Obviously it differs greatly depending on whether you are looking at ports or revenue. We have almost twice as much market share in ports as we do in revenue, as we tend to be a little bit better value than some of our competitors. In EMEA, when you look at our share in ports, we have been running at 16 or 17 percent.

If you look at the competition [Cisco] for the first time, in revenue terms, and from a port point of view, they have slipped below 50 percent of the market and we believe that trend is going to continue.

Why do you think customers prefer to buy your kit over Cisco's?
The reason, I think, is that there is a complicated buying process you see in this area of the market.

This isn't a commodity purchase for most enterprises. It is not around price. Most people make the mistake of thinking it is price-driven and it's not. They see the network as a strategic asset. The best way I can describe it is as kind of a substrate, to their communications, to their IT, to their security… there are about four or five different strategies that become part of this major buying cycle.

As a result, [customers] tend to buy this infrastructure with a very long capital cycle so they think of it in seven to 10 years. In any buying process like that, you have so many linkages, such as management, service and support and application deployment, they tend to deep-dive into it. So it is really not around price.

I think ProCurve over the past five to 10 years has had those things that really resonate with customers: stability and predictability. We have been very consistent with our message and haven't jumped from one to another. We have been saying "this is where we are going" and it has resonated with customers for the past five years. If I was to put a word around it, that is "safety". Another would be "security".

Is it as easy as that?
If you look at all the people who are predicting what will happen I think you cover a sub-set of what will happen, but there is always about 20 percent that nobody really predicted, nobody saw it coming. That is the biggest challenge.

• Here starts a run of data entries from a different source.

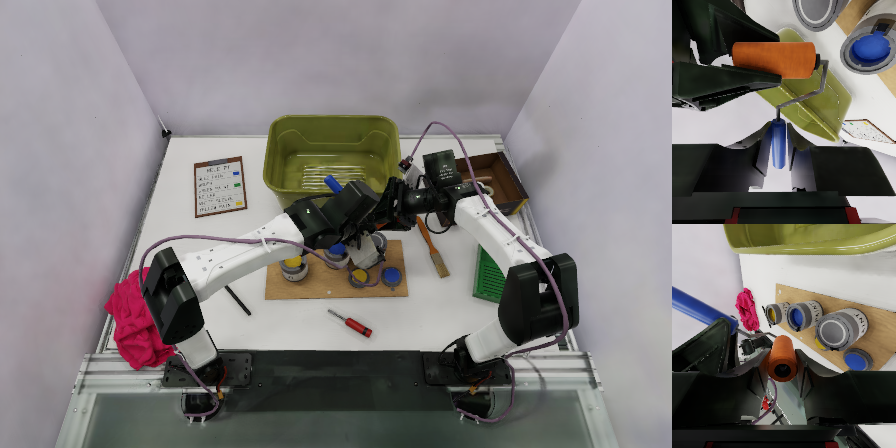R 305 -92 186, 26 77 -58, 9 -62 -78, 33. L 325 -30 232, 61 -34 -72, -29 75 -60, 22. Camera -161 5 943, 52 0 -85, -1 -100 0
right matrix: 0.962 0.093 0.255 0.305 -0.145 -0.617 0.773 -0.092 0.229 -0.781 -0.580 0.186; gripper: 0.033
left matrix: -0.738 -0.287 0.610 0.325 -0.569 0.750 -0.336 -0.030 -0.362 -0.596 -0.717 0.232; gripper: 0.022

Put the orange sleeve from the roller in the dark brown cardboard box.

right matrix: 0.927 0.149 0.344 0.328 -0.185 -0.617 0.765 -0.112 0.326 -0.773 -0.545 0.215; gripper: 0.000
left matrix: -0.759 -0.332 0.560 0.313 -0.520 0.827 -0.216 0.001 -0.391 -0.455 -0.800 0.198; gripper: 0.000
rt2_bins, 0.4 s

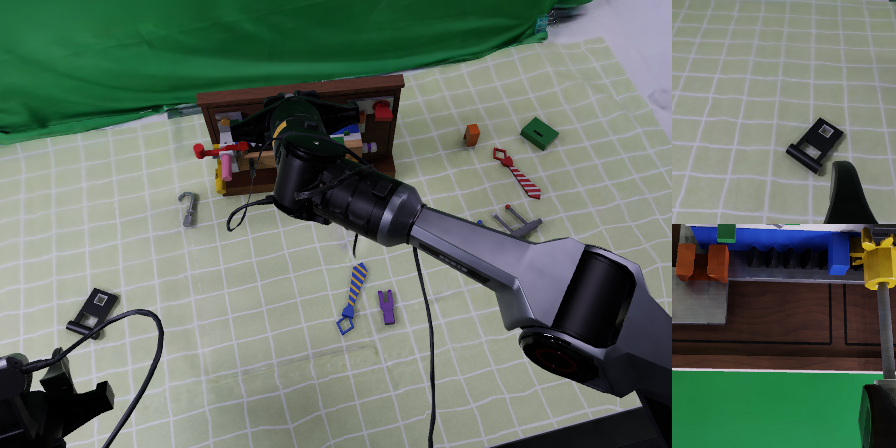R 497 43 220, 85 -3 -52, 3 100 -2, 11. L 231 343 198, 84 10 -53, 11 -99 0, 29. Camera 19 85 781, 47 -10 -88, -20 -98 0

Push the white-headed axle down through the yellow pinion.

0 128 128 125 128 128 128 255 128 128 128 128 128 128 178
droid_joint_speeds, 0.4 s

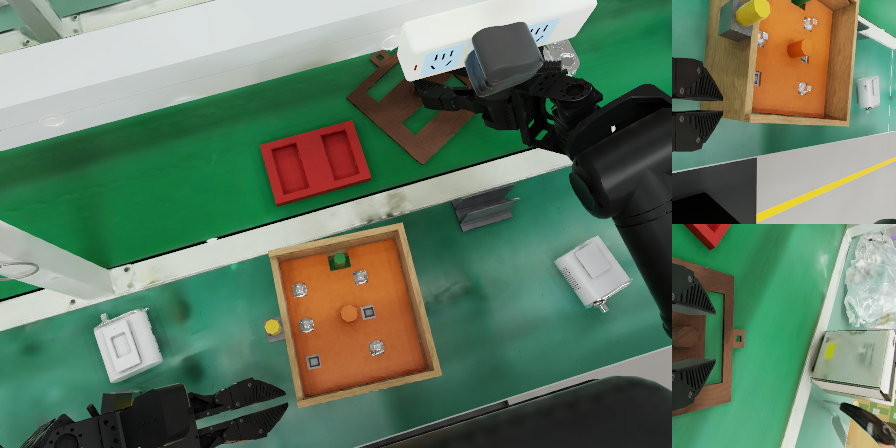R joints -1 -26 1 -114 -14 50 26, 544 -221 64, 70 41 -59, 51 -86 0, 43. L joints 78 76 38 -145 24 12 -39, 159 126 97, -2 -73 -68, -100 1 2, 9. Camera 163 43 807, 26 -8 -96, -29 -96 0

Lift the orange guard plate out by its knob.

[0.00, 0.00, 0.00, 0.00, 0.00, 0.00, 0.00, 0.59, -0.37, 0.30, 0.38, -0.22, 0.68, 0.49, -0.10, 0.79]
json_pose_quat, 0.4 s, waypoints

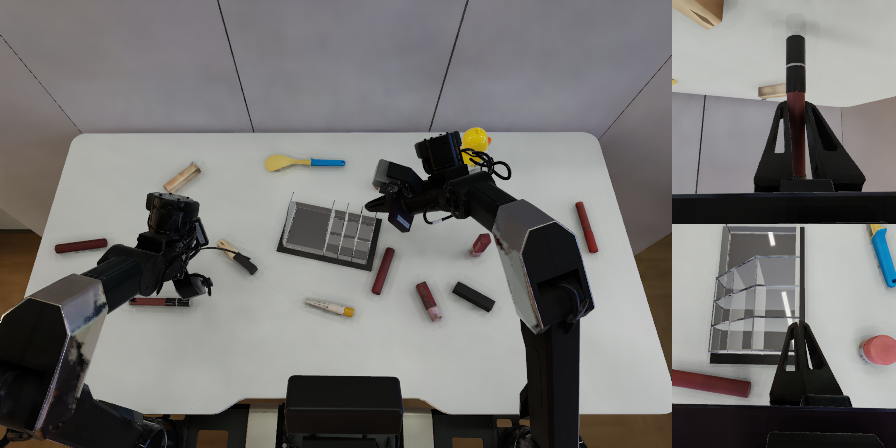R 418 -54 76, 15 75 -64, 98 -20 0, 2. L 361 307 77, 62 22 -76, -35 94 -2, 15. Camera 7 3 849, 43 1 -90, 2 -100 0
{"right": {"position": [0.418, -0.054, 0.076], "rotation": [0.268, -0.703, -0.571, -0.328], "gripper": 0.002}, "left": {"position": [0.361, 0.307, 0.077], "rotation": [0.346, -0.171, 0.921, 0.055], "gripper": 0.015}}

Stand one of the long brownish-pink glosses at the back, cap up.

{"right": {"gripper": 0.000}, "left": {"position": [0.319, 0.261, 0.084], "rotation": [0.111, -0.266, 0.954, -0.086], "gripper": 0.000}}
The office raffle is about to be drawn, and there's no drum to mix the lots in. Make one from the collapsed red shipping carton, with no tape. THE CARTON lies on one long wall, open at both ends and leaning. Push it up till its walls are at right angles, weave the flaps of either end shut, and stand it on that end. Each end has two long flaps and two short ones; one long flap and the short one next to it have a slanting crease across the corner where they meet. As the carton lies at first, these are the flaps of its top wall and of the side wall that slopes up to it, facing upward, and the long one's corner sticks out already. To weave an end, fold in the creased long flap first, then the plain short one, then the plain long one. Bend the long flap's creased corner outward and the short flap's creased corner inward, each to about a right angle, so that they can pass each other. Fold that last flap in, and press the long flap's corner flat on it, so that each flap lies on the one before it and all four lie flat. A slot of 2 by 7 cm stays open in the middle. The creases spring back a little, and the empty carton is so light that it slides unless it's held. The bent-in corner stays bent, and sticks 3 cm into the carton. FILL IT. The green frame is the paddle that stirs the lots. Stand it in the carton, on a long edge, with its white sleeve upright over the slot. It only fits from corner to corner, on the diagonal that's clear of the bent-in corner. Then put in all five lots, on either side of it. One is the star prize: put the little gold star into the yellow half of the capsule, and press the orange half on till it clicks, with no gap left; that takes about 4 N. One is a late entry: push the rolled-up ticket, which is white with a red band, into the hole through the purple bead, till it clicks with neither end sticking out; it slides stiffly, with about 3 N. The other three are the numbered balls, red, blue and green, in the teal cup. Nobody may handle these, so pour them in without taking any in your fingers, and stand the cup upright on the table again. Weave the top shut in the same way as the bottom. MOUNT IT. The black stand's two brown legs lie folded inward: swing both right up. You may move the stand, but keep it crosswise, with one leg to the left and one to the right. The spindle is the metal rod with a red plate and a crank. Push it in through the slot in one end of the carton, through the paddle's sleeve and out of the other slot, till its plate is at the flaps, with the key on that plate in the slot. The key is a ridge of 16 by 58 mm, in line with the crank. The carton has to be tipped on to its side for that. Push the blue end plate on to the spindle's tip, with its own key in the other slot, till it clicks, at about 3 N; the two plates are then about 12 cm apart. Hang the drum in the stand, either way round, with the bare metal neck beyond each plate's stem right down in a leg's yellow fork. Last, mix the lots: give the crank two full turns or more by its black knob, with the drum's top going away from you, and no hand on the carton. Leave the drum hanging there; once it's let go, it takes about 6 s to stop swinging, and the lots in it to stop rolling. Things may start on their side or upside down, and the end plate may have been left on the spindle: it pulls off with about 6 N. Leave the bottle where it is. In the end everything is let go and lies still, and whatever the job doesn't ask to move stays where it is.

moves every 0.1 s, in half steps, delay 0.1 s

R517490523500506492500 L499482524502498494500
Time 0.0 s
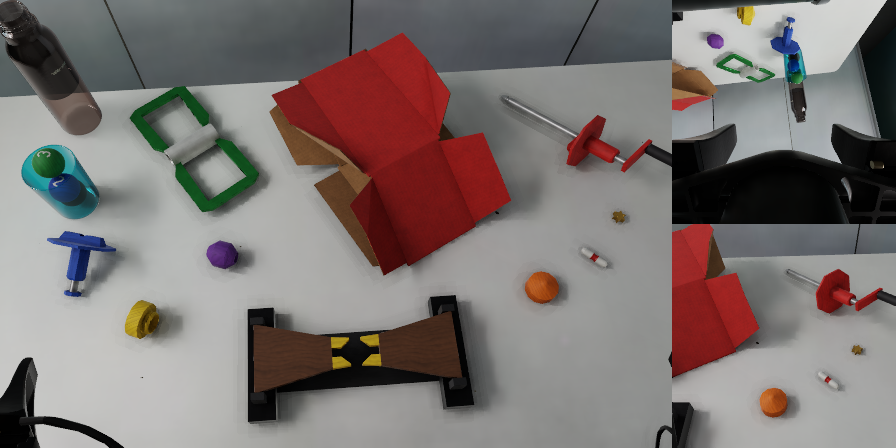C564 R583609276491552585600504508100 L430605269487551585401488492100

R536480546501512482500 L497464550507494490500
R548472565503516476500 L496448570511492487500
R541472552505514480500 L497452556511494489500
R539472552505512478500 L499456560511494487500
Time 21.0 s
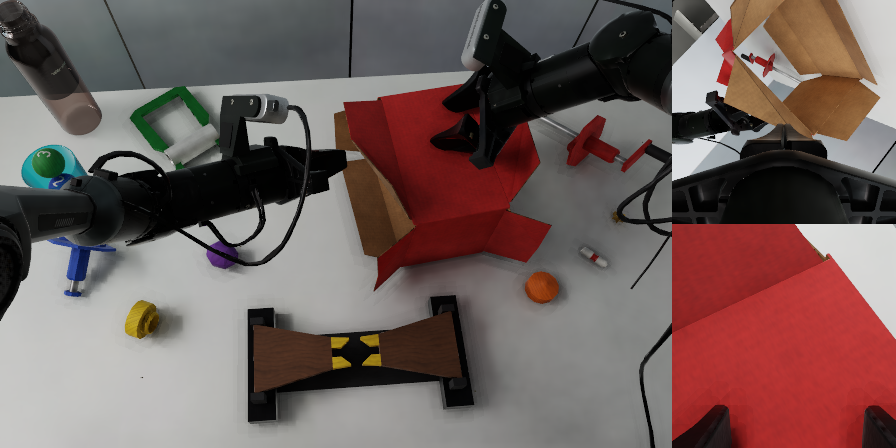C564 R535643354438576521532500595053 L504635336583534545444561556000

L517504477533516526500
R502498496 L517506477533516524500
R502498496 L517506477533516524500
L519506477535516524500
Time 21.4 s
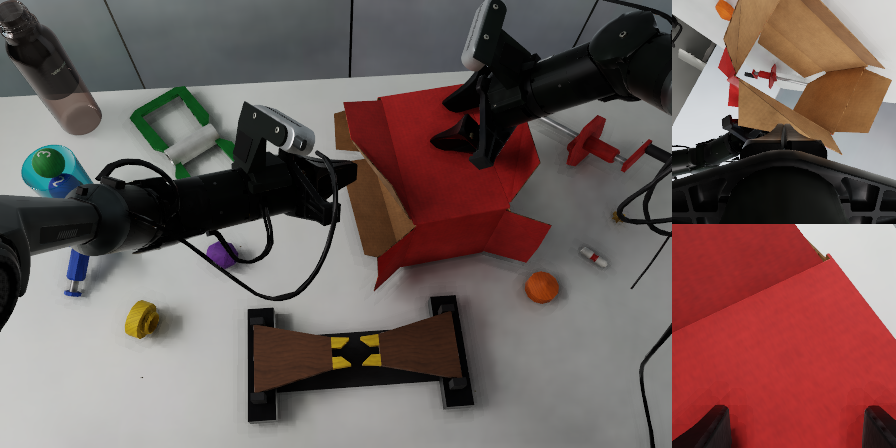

That is why we took the decision to build an architecture that could handle that, that was capable of having new functionality ignited. So that is why we have an architecture that is able to do packet inspection on the fly, to have encryption onboard, even if that was not built in as a basic function of the product.

Can you give an example of an area that took everybody by surprise?
I think [an example is] a lot of the security architectures that are being sold today. If you think about 2000/2001, we were talking a lot about VoIP, which was the application area that everybody needed to worry about. But there were solutions on the market that did nothing for mobility or security.

The security layer that now must come over voice and mobility was the one thing that most of the industry did not catch. So the architectures that were deployed in 2000/2001 have already been pulled out.

Right now, security and what is happening in that area with access control, trusted computing groups, standardisation and unification around a common architecture, client integrity checking — those are breakthroughs. They are critical in allowing new functionality and better value as well as [being] easier to deploy.

So you think you were right about those things?
Absolutely. I can go back to my slides in 2002 when I was beating a drum about it. It is not about voice, mobility or security, it's about how all three play together.

It's about supporting the portable handset that's secure that can handle all three issues. So the Adaptive Edge architecture, the 5300 and 5400 products that we sell, are completely active with today's access control methods. They interact with our appliances and have anomaly-detection capabilities and network immunity, because we can program them with agents that will create and detect these new capabilities inside of existing protocols and architecture.